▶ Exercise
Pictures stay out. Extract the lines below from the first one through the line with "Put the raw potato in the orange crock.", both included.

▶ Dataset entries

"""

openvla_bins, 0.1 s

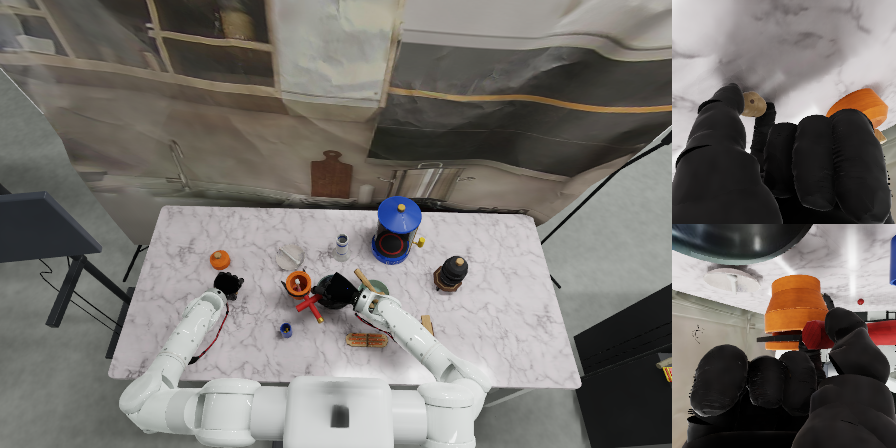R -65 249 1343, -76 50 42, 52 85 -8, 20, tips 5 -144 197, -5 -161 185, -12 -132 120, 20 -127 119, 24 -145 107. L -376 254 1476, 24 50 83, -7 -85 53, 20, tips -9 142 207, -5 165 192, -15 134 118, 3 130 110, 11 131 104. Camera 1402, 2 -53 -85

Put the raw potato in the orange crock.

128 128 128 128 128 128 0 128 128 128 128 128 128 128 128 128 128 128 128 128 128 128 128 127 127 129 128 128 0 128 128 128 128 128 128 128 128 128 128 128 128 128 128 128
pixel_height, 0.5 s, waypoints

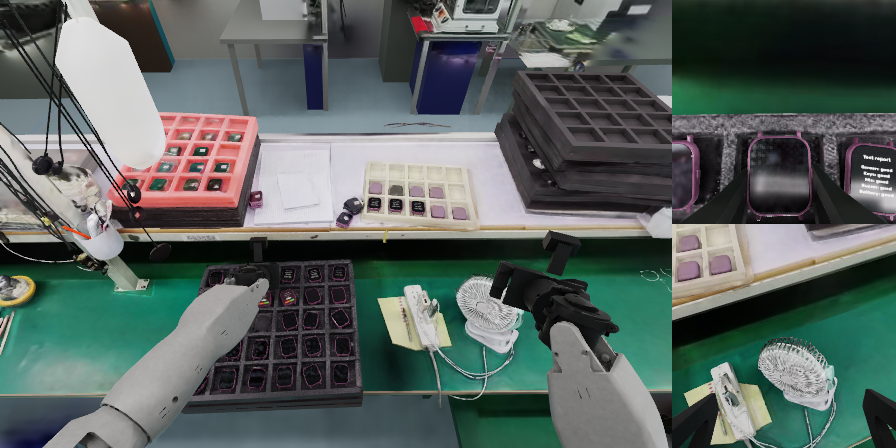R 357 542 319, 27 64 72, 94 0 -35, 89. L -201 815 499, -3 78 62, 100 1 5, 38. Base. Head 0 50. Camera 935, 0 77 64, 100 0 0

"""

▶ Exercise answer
openvla_bins, 0.1 s

R -65 249 1343, -76 50 42, 52 85 -8, 20, tips 5 -144 197, -5 -161 185, -12 -132 120, 20 -127 119, 24 -145 107. L -376 254 1476, 24 50 83, -7 -85 53, 20, tips -9 142 207, -5 165 192, -15 134 118, 3 130 110, 11 131 104. Camera 1402, 2 -53 -85

Put the raw potato in the orange crock.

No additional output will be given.